Anregungen und Bezugsquellen für heimische Zwiebelblüher gibt es unter anderem auf unserem -> Padlet.

Bild zeigt das untere Ende eines Baumstamms mit bunten Blättern und einem Metall-Rechen.
„Faule“ Gärtner profitieren von einer naturnahen Gartenpflege ebenso, wie die Natur & die darin lebenden Tiere.

Wird das Wasser in Ebersberg knapp?

Von Dürre und Wassermangel, aber auch von Starkregenereignissen ist in letzter Zeit häufig in den Nachrichten zu hören oder in der Presse zu lesen. Aber wie sehr betrifft es uns als Ebersbergerinnen und Ebersberger? Wie steht es eigentlich um den Ebersberger Grundwasserspiegel? Kommt die Kläranlage auch mit starken Regenfällen zurecht? Sind innerstädtische Zisternen sinnvoll? Müssen wir wirklich das kostbare Trinkwasser für die Klospülung benutzen?

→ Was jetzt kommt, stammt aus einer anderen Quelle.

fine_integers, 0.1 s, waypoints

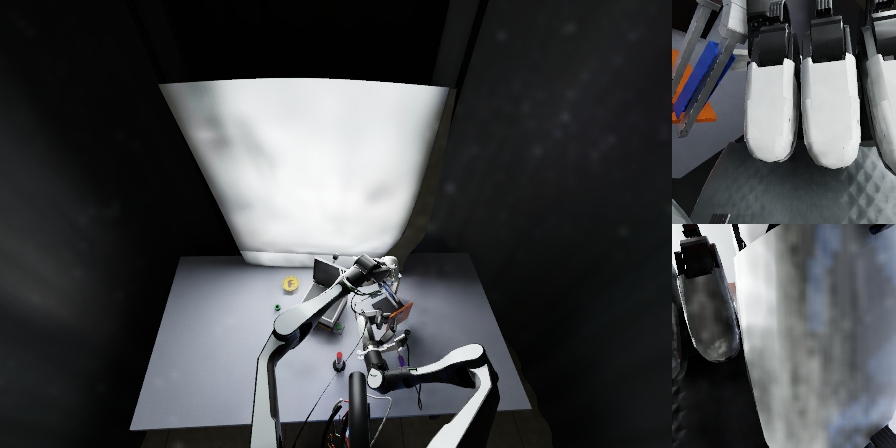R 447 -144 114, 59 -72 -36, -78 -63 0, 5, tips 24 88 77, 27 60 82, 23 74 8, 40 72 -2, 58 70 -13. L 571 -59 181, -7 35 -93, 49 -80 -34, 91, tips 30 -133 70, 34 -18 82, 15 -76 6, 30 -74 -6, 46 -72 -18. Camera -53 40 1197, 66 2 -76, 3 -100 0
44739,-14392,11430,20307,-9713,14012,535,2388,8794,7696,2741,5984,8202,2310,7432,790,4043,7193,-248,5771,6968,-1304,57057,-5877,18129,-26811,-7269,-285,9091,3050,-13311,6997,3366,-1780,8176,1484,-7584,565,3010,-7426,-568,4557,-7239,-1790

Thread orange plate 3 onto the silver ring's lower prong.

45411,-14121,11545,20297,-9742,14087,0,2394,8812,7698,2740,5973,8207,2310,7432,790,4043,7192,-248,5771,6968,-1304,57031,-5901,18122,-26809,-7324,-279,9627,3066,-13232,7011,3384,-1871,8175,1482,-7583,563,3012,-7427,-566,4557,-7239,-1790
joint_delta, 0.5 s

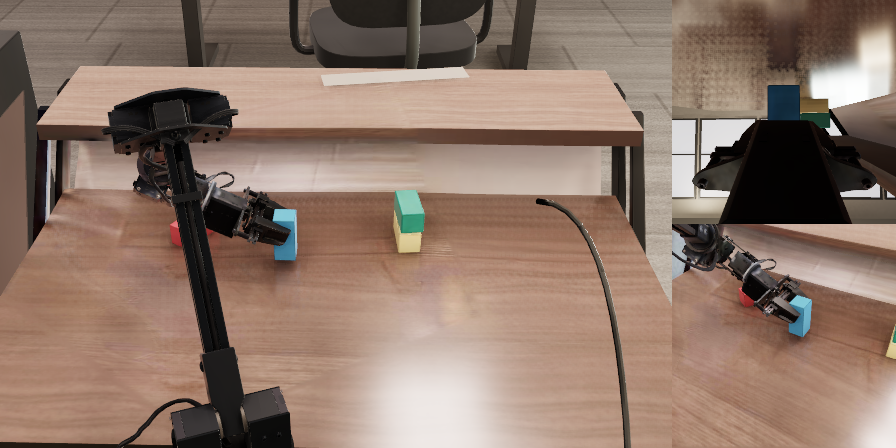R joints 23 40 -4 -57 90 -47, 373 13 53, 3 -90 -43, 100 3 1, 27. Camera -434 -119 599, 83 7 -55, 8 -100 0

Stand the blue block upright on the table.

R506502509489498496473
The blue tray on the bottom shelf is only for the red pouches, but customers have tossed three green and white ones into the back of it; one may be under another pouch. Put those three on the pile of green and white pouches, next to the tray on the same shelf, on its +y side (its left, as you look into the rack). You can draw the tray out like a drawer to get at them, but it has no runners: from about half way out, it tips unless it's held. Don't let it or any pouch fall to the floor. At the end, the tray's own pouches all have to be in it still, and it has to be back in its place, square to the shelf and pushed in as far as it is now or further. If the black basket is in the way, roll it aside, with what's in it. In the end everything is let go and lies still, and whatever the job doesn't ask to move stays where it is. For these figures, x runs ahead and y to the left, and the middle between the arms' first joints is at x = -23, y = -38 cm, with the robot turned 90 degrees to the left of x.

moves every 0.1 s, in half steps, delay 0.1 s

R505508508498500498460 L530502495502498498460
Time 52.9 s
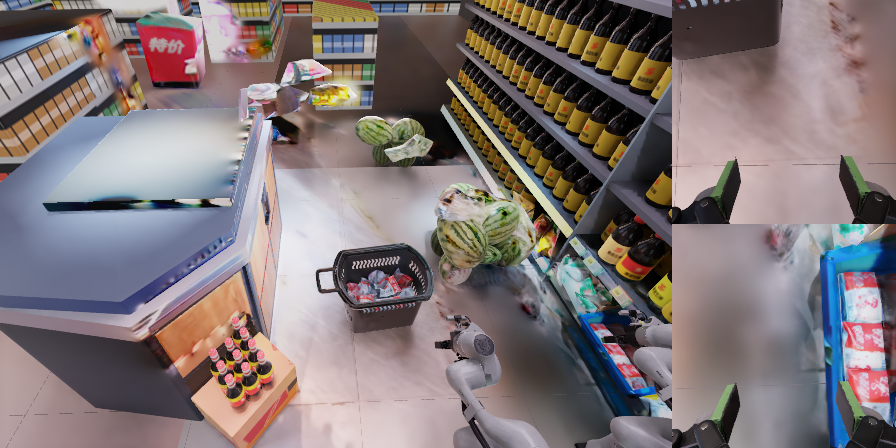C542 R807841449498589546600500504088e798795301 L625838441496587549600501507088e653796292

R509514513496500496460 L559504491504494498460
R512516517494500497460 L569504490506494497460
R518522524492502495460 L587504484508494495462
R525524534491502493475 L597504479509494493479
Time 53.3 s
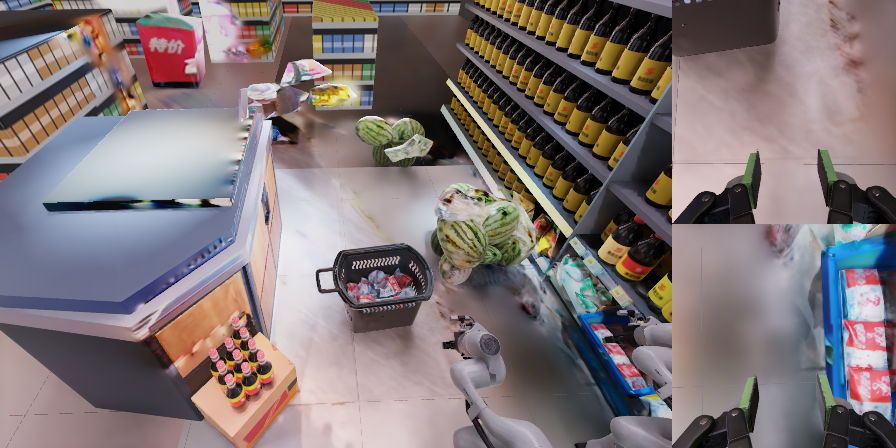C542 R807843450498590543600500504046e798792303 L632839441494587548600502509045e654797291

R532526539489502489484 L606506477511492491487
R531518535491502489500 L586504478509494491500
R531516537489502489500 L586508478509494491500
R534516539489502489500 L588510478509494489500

Diese und andere Fragen klärt Bürgermeister Ulrich Proske am 5. Oktober 2022 um 19 Uhr im Sitzungssaal des Rathauses.

Die Agendagruppe Konsummuster, Lebensstil, Gesundheit und Energie lädt zu dieser kostenfreien Veranstaltung ein und freut sich auf eine rege Diskussion.